Bangladesh attained independence on March 26, 1971, following a tumultuous nine-month-long war of liberation against Pakistan, which was fueled by systemic discrimination and cultural suppression in East Pakistan. The newfound nation was primarily recognized by India and Bhutan, which played a crucial role in supporting the independence movement and sheltering millions of refugees during the conflict.
Key issues such as language rights, parliamentary representation, civil and military service disparities, and economic inequality that had been hotly debated under Pakistani rule became irrelevant after independence as the nation sought to establish its identity.
The Awami League, the leading political party, achieved a degree of autonomy but struggled significantly with managing the newly independent state’s resources, governance structures, and the severe economic crisis resulting from the war.
Mujibur Rahman returned as Prime Minister on January 10, 1972, greeted by a nation torn apart by war but hopeful for a brighter future.
A parliamentary constitution was adopted later that year, signaling the establishment of a parliamentary democracy intended to ensure a government accountable to the people.
The Awami League won the parliamentary elections on March 7, 1972, with a landslide victory, reflecting the public's mandate for leadership under Mujib.
Despite this mandate, the ruling party faced immense challenges due to resource shortages stemming from a devastated economy, widespread poverty, and the need for reconstruction.
The constitution was heavily influenced by the Indian model but adopted a unitary structure alongside a focus on Mujibism, which emphasized core principles of nationalism, socialism, secularism, and democracy.
Civil strife, inefficiencies in governance, and dire economic conditions plagued the nation, leading to widespread unrest and mounting public dissatisfaction with Mujib's leadership.
As opposition grew increasingly vocal, Mujib curtailed democratic freedoms citing the necessity of maintaining law and order.
In response to civil unrest and devastating floods in 1974, he declared a state of emergency, which allowed him to suspend fundamental rights - a significant move that shifted the democratic landscape.
Under his leadership, the political system evolved from a parliamentary democracy to a presidential system, culminating in Mujib's formal assumption of presidential powers in January 1975.
The formation of BAKSAL, a single-party state, effectively banned opposition parties, marking the transformation of democracy into a more authoritarian regime.
Mujib, along with most of his immediate family members, were assassinated in a violent coup orchestrated by army majors, which symbolized a significant turning point in Bangladesh’s political history and highlighted the rising power of the military coupled with widespread disenchantment towards Mujib’s governance.
Following Mujib’s death, the political landscape experienced upheaval, leading to a transitional leadership under Mushtaque Ahmad, who was perceived by many as a puppet of the military.
Ziaur Rahman, initially a prominent military leader, gradually maneuvered his way into political power, advocating for a more stable and militarized governance model amidst a chaotic political environment.

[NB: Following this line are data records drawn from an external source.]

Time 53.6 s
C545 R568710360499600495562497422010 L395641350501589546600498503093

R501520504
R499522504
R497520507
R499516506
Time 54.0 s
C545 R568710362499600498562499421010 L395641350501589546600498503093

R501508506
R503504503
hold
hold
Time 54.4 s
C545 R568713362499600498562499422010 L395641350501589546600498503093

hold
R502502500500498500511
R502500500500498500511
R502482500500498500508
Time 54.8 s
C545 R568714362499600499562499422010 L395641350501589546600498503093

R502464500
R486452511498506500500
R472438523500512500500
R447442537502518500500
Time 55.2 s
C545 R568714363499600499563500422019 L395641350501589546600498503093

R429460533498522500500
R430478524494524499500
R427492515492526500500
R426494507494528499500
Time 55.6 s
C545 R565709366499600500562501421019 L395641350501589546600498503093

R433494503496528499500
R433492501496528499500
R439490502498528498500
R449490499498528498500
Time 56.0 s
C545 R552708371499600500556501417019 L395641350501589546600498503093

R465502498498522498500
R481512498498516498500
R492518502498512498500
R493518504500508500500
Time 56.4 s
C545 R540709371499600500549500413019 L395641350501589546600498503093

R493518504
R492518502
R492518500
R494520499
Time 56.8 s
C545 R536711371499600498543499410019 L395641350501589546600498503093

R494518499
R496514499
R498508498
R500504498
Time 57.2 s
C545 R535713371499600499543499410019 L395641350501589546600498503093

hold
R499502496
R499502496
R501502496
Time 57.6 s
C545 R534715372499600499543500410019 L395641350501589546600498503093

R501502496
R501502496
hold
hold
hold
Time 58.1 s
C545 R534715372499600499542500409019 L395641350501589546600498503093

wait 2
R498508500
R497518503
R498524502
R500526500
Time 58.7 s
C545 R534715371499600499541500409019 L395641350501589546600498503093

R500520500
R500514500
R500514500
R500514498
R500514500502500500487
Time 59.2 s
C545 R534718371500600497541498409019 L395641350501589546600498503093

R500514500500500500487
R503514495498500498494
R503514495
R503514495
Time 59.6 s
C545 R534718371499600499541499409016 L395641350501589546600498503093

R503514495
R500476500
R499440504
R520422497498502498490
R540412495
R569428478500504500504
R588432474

Although Zia ruled under martial law initially, he eventually transitioned to reinstating some democratic facets, albeit heavily modified, allowing for elections that reflected a heavily controlled political arena.
Under his leadership, major political restructuring occurred in both the military and civil service, leading to the repudiation of many of Mujib's socialist policies and shaping the future electoral dynamics in Bangladesh.
Zia founded the Bangladesh Nationalist Party in 1978, marking a significant ideological shift in the nation's political landscape, fostering nationalism and engaging in state-led economic policies to rebuild the war-torn economy.
Zia’s leadership was marked by several crucial elections, including referendums featuring unusually high approval ratings, although there were rampant accusations of electoral manipulation and violence.
Legislative and presidential elections during Zia's rule were marred by political violence and fragmentation, reflecting a highly polarized political environment as he consolidated power through strategic alliances and restructured party systems.
Zia’s unexpected assassination brought about a sudden power vacuum and triggered further instability within both the military and political factions.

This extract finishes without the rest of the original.